Effects of tertiapin-Q and ZD7288 on changes in sinoatrial pacemaker rhythm during vagal stimulation

Heart rate slowing produced by cardiac parasympathetic (vagal) stimulation is thought to be the result of modulation of the acetylcholine-activated K⁺ current (I_K,ACh) and the pacemaker current (I_f) in sinoatrial (SAN) pacemaker cells. However, the contribution of these and other ion currents to vagal slowing is controversial. Here, we examined the contributions of I_K,ACh and I_f to vagal slowing in 15 isolated, vagal-innervated preparations of guinea-pig atria, using 300nM tertiapin-Q (TQ) and 2μM ZD7288 to obtain full and substantial block of these currents, respectively. Blocking I_K,ACh alone reduced atrial rate responses to 10-s trains of regular vagal stimulation (supramaximal stimulation, 2-ms duration, 1-10Hz) by ~50% (P<0.01; N=11); blocking I_f alone had no effect (N=7). Blocking both I_K,ACh and I_f produced ~90% reduction (P<0.01; N=4).
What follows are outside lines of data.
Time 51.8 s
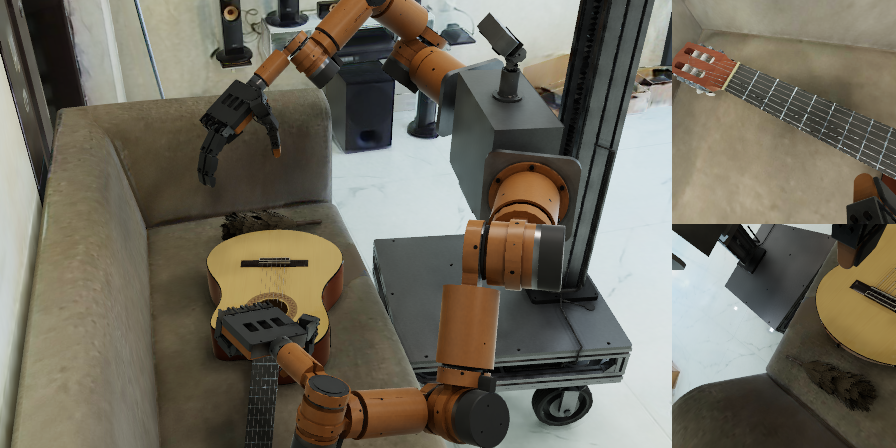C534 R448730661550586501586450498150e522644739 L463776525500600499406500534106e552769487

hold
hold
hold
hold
Atrial cycle length response to a single burst of vagal stimuli (3 stimuli at 50Hz), delivered at the optimum phase of the cycle was strongly suppressed by blocking I_K,ACh (reduced by 98%; P<0.01; N=9), and modestly reduced by blocking I_f alone (by ~43%; P=0.20; N=6). The response was abolished by combined block of I_K,ACh and I_f (P=0.04; N=4). Our data show that modulation of I_K,ACh and I_f is sufficient to account for all the vagal slowing observed in this preparation. The vagally-induced negative shift in activation potential for I_f will be opposed by hyperpolarisation of SAN through activation of I_K,ACh. Thus removal of I_K,ACh by TQ may have exaggerated the overall contribution of I_f to vagal slowing.